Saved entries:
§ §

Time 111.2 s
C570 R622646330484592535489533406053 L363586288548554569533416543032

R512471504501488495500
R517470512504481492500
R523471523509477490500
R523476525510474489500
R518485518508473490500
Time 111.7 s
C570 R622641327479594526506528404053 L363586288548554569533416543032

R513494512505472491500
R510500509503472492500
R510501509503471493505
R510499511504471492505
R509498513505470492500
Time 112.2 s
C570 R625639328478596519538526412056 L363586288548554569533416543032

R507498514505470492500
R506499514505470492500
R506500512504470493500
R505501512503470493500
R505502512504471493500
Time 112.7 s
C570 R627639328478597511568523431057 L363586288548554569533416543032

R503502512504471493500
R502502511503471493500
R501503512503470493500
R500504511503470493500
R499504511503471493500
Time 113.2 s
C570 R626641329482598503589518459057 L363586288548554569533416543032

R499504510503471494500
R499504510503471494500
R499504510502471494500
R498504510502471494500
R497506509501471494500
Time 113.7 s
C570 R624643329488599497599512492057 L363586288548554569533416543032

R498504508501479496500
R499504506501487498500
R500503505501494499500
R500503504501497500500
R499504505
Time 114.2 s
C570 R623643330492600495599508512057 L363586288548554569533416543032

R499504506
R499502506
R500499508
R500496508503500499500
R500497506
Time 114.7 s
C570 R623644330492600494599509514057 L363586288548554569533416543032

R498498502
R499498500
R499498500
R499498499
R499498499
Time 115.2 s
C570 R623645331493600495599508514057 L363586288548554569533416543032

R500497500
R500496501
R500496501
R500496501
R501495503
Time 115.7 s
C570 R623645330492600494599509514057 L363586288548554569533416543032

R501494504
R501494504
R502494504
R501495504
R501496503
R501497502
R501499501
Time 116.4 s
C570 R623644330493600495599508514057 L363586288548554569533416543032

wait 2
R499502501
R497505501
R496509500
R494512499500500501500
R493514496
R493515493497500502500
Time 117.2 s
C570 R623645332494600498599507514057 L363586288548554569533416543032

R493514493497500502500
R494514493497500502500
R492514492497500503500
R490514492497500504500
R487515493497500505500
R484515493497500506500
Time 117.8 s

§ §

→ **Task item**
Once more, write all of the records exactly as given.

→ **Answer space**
Time 111.2 s
C570 R622646330484592535489533406053 L363586288548554569533416543032

R512471504501488495500
R517470512504481492500
R523471523509477490500
R523476525510474489500
R518485518508473490500
Time 111.7 s
C570 R622641327479594526506528404053 L363586288548554569533416543032

R513494512505472491500
R510500509503472492500
R510501509503471493505
R510499511504471492505
R509498513505470492500
Time 112.2 s
C570 R625639328478596519538526412056 L363586288548554569533416543032

R507498514505470492500
R506499514505470492500
R506500512504470493500
R505501512503470493500
R505502512504471493500
Time 112.7 s
C570 R627639328478597511568523431057 L363586288548554569533416543032

R503502512504471493500
R502502511503471493500
R501503512503470493500
R500504511503470493500
R499504511503471493500
Time 113.2 s
C570 R626641329482598503589518459057 L363586288548554569533416543032

R499504510503471494500
R499504510503471494500
R499504510502471494500
R498504510502471494500
R497506509501471494500
Time 113.7 s
C570 R624643329488599497599512492057 L363586288548554569533416543032

R498504508501479496500
R499504506501487498500
R500503505501494499500
R500503504501497500500
R499504505
Time 114.2 s
C570 R623643330492600495599508512057 L363586288548554569533416543032

R499504506
R499502506
R500499508
R500496508503500499500
R500497506
Time 114.7 s
C570 R623644330492600494599509514057 L363586288548554569533416543032

R498498502
R499498500
R499498500
R499498499
R499498499
Time 115.2 s
C570 R623645331493600495599508514057 L363586288548554569533416543032

R500497500
R500496501
R500496501
R500496501
R501495503
Time 115.7 s
C570 R623645330492600494599509514057 L363586288548554569533416543032

R501494504
R501494504
R502494504
R501495504
R501496503
R501497502
R501499501
Time 116.4 s
C570 R623644330493600495599508514057 L363586288548554569533416543032

wait 2
R499502501
R497505501
R496509500
R494512499500500501500
R493514496
R493515493497500502500
Time 117.2 s
C570 R623645332494600498599507514057 L363586288548554569533416543032

R493514493497500502500
R494514493497500502500
R492514492497500503500
R490514492497500504500
R487515493497500505500
R484515493497500506500
Time 117.8 s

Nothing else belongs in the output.